An official gauge of China’s manufacturing activity unexpectedly fell into contraction after rising to expansion territory for one month in September, signaling renewed weakness in the sector.
China’s official manufacturing purchasing managers index fell to 49.5 in October from 50.2 in September, the National Bureau of Statistics said Tuesday.
This was seen as a sign that the recovery may take a while.
“The unexpected decline of the manufacturing PMI shows the recovery in China is a bumpy road as domestic demand is still quite weak,” said Zhang Zhiwei, president and chief economist at Pinpoint Asset Management.
“I think the government is likely to raise the fiscal deficit next year and aim for a sustained economic recovery.
Bloomberg notes that there are no favorability polls in China because no one has a say anyway so why would it matter. Still, Xi can’t be terribly popular right now.
…it will be years before high-end manufacturing can replace property investments as the new growth engine. For instance, while Huawei Technologies Co.’s new smartphone Mate 60 Pro was a major breakthrough despite US sanctions and export controls, its Kirin chip is still not as advanced as the ones that power Apple Inc.’s most advanced new iPhones. Mass production also remains a question mark.
China has no approval ratings polls and social media is heavily censored, so we don’t have an accurate measure of Xi’s popularity. But we have a sense.
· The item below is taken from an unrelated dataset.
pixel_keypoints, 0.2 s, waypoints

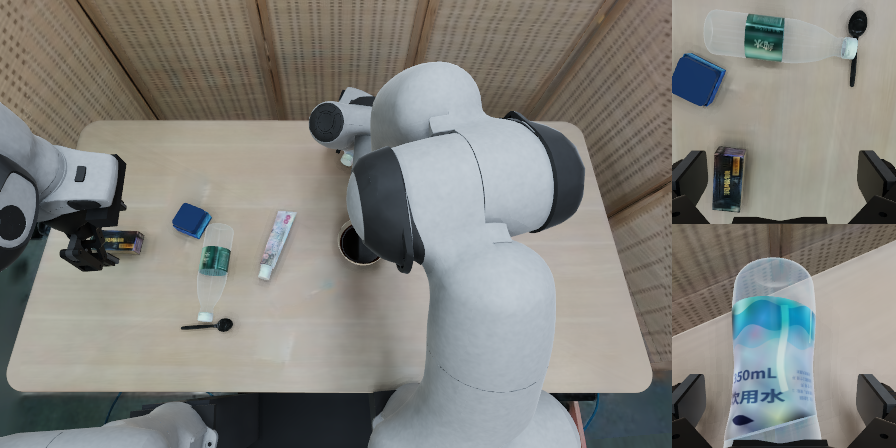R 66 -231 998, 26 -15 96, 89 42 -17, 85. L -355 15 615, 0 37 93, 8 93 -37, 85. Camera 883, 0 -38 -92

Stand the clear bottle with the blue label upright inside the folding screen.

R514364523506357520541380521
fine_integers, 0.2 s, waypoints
Given the high homeownership and that more than one in five young people are jobless, many can’t be too happy right now.
If young people can’t find work in China, they’ll do what so much of the rest of the world is doing these days: Head for the US border.
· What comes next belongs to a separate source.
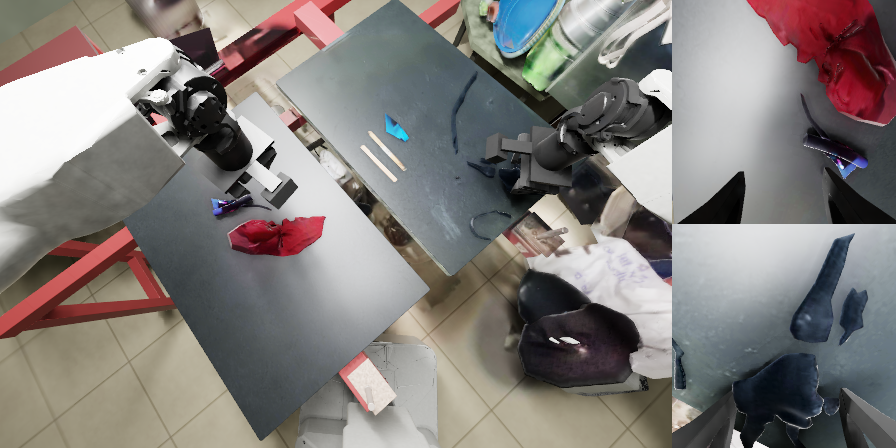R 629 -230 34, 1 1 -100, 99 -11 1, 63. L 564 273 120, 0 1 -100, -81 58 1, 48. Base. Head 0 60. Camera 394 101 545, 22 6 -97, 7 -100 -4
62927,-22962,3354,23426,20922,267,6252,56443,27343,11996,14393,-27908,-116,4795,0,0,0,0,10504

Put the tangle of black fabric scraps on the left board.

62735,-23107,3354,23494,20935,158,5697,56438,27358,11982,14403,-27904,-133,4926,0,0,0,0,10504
The young Chinese man looked lost and exhausted when Border Patrol agents left him at a transit station. Deng Guangsen, 28, had spent the last two months traveling to San Diego from the southern Chinese province of Guangdong, through seven countries on plane, bus and foot, including traversing Panama’s dangerous Darién Gap jungle.
“I feel nothing,” Deng said in the San Diego parking lot, insisting on using the broken English he learned from “Harry Potter” movies. “I have no brother, no sister. I have nobody.”
Deng is part of a major influx of Chinese migration to the United States on a relatively new and perilous route that has become increasingly popular with the help of social media. Chinese people were the fourth-highest nationality, after Venezuelans, Ecuadorians and Haitians, crossing the Darién Gap during the first nine months of this year, according to Panamanian immigration authorities…
“This wave of emigration reflects despair toward China,” Cai Xia, editor-in-chief of the online commentary site of Yibao and a former professor at the Central Party School of the Chinese Communist Party in Beijing.
“They’ve lost hope for the future of the country,” said Cai, who now lives in the U.S.
I’m not a fan of the lax and broken US immigration system, but I am sympathetic to some of the individual migrants from China for the same reason I’m sympathetic to some of the Venezuelan migrants. They are both fleeing a communist dictatorship and the US represents more than just a job to many of them. Deng, the man mentioned above, told the AP, “I’m very happy to be in the U.S. now. This is my dream country.”
Americans can still be proud that our country is seen that way by many people around the world. Of course we can’t let illegal immigration overwhelm us, but it’s good to be the dream country for people stuck in unfree places around the world. It shows that America is still the shining city on a hill that Ronald Reagan talked about.